Friday, January 20, 2012

34



Well, another birthday has come and gone. You know, when I hit 30 a few years ago, I had a rough time with it initially. 30 seemed so old in my eyes. I guess I felt like I didn't have anymore excuses, I was in "real" adulthood now!

Then cancer happened. And life. And kids. Gradually, I embraced this age thing. Actually, I can now say I welcome it with open arms!

For me now, every birthday is a gift. Every year that passes that I'm still here is a blessing and miracle.

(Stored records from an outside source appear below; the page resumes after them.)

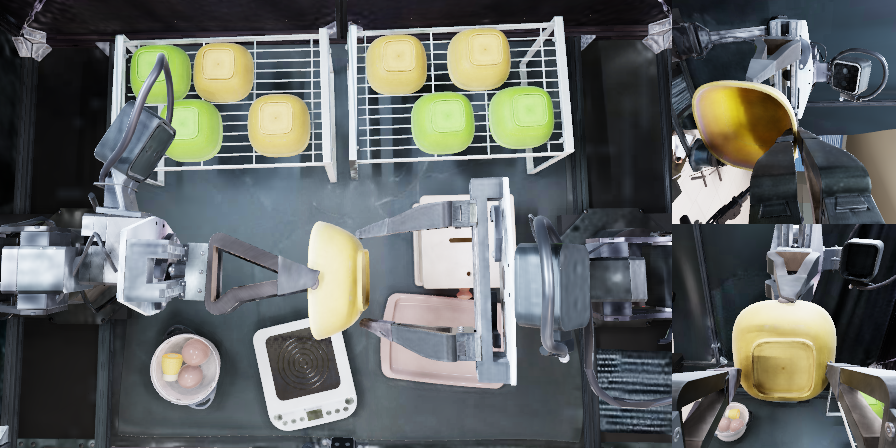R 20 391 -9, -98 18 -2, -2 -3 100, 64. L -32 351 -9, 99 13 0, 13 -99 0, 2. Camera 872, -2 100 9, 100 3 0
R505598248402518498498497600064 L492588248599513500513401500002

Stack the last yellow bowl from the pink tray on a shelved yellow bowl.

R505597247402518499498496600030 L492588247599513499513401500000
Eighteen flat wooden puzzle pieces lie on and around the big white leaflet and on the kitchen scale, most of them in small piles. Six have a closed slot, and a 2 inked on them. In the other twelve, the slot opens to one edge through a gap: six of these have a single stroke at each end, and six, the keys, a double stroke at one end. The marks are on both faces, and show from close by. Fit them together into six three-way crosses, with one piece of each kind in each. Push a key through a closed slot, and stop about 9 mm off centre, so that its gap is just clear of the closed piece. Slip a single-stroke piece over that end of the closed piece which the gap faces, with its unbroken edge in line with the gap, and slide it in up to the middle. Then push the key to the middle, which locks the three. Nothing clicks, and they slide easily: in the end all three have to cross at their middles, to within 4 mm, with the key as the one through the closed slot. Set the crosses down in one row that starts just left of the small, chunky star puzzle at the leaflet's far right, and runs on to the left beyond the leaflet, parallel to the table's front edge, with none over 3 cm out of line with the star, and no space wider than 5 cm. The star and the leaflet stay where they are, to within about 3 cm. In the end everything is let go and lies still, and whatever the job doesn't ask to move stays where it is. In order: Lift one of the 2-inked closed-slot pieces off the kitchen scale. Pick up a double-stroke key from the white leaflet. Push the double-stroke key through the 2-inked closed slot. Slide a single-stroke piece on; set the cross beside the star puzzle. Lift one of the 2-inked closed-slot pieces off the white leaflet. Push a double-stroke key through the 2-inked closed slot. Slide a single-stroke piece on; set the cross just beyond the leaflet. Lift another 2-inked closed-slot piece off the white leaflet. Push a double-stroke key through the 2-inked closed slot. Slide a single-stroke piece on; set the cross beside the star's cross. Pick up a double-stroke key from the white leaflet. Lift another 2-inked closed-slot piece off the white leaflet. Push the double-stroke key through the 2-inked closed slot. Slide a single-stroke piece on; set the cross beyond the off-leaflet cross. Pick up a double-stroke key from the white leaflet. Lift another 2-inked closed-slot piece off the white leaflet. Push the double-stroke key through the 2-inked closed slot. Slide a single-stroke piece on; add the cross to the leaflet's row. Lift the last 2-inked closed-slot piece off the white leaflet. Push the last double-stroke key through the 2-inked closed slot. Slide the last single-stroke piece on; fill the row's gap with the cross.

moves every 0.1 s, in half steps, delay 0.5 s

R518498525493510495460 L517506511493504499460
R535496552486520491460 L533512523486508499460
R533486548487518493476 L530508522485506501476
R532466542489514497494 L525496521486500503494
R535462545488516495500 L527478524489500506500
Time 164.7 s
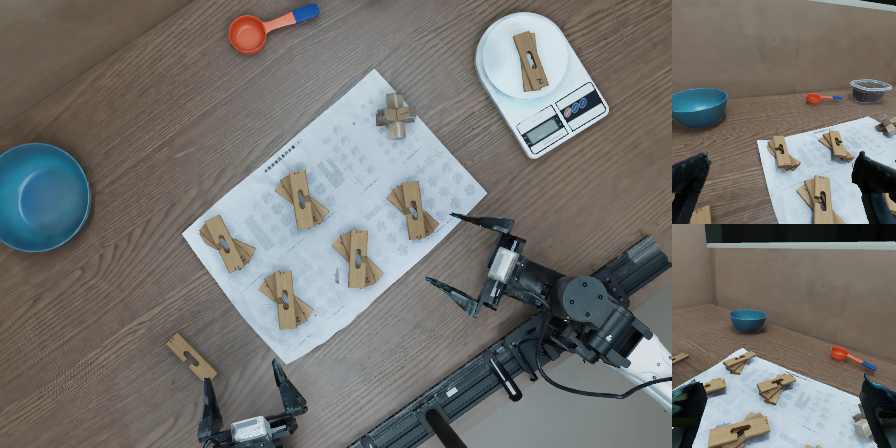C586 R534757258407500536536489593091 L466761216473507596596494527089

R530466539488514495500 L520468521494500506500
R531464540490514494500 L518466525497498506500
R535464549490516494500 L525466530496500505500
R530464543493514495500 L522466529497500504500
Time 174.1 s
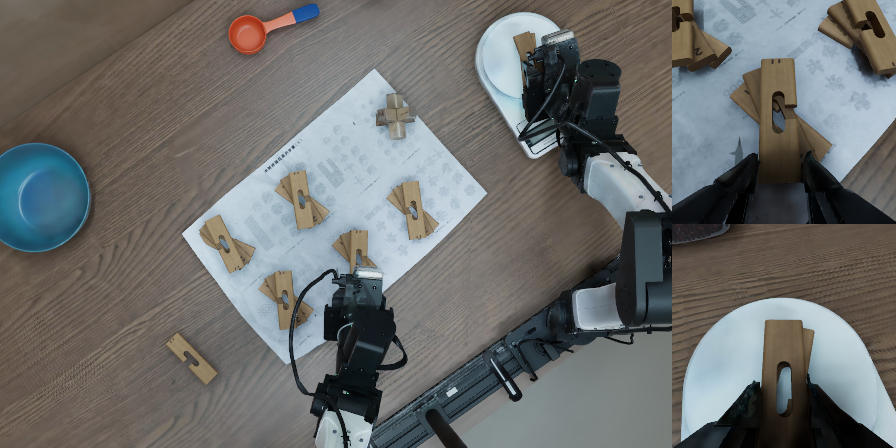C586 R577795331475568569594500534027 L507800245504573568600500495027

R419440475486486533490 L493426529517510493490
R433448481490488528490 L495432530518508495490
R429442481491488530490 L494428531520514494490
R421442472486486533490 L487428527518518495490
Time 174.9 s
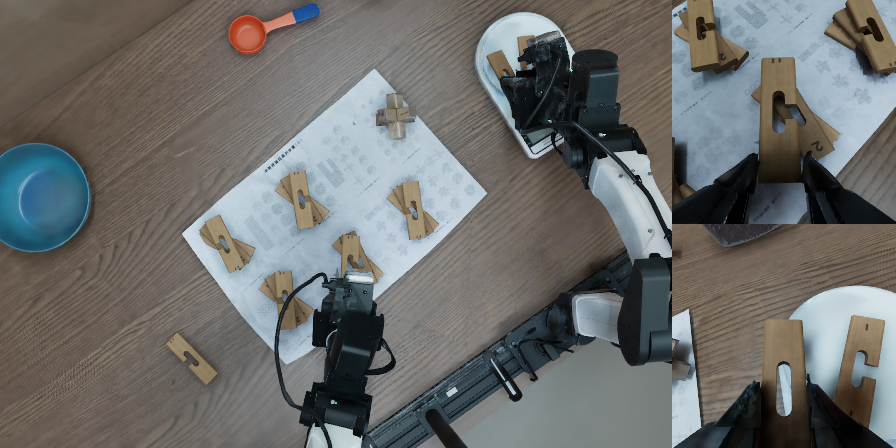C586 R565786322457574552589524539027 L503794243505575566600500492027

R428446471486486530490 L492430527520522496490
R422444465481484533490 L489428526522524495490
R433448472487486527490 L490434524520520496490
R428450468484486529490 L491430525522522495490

Whenever I see older persons now, I think, "Man, they are sure lucky that they are still alive!" I used to never even consider that I might not be around to see old age, to see my grandkids and great grandkids grow up. I guess you could call me a little ignorant, a little over-confident. Yeah, I thought I was invincible. Well, maybe not completely, but never in my wildest dreams did I expect to stare at my mortality in the face everyday. I remember when I was first diagnosed with Stage 4 melanoma and I had read the statistics. I thought to myself at the time, "I'll be lucky if I make it to my 34th birthday!"

Well, here I still am. Still alive. Still kicking. And not only that, but healthy and well again. My "new normal", I call it.

I still think about cancer a lot, but I can honestly say, that I don't think about it everyday anymore. Do you know how great that is? Most of my thoughts are centered on things that people my age and in my stage of life are thinking--their families, their kids, their everyday tasks and responsibilities, their hopes and dreams for the future, and all the craziness and caosis of life. It feels SO good to be back in that mode. I pray that it will continue.

Turning 34 this year is a milestone for me. If I had paid much attention to statistics, I might not be here--I was only given a 4% chance of living past 2 years! Thankfully, I don't pay attention to those numbers. I am not a number. I am a human being. And a STRONG human being at that. Actually a better word is POWERFUL. I know that I have been blessed with great strength, courage, determination, happiness, and lots of love in my life.

I am not bitter, resentful or angry that I got cancer. I don't sit around thinking that my life is pathetic and depressing. In fact, it is anything but that. I am grateful for the challenges I have faced. It has given me so much perspective on life. I am grateful that I have been able to help others along the way because that is what I have set out to do from the beginning. This journey wasn't ever about me. I have always known that. I know that God has a greater purpose for me in serving others. And I think a large part of that is helping others become healthier somehow. My whole life, my education, my career in health and fitness all led up to this. Getting cancer only fueled the fire more-- and my passion for influencing others to have good health.

So, what do I have to say about aging now? 34, bring it on! 35, can't wait! 40, oh you know I will make it there. 50, how beautiful! And 70, 80, how truly grand life has been!

4 comments:

The Path Traveled said...

Happy and joyfull Birthday, Christina! It's not just another year, it's a new beginning.

sherena said...

I see getting older as a blessing. When I was 29 turning 30, I didn't want to celebrate my birthday - thinking I was old now, In December 2011 I was turned 39, and am proud to tell people my age. Live life to the fullest. Everyday we are here is a blessing. I want to be one of those "old" people holding hands with her husband, I want to be a grandparent. It is the simple things in life.

Happy Birthday Christina!!!!

(from another melanoma friend).

Nicholas Thornburg said...

Such an inspirational post. I remember looking at those same statistics when I found out an being devastated. We are more than numbers!

I can't imagine the day where I don't think about melanoma. That will be a beautiful day! I look forward to it!

Happy Birthday!

{amy} said...

What a beautiful perspective! Happy birthday!!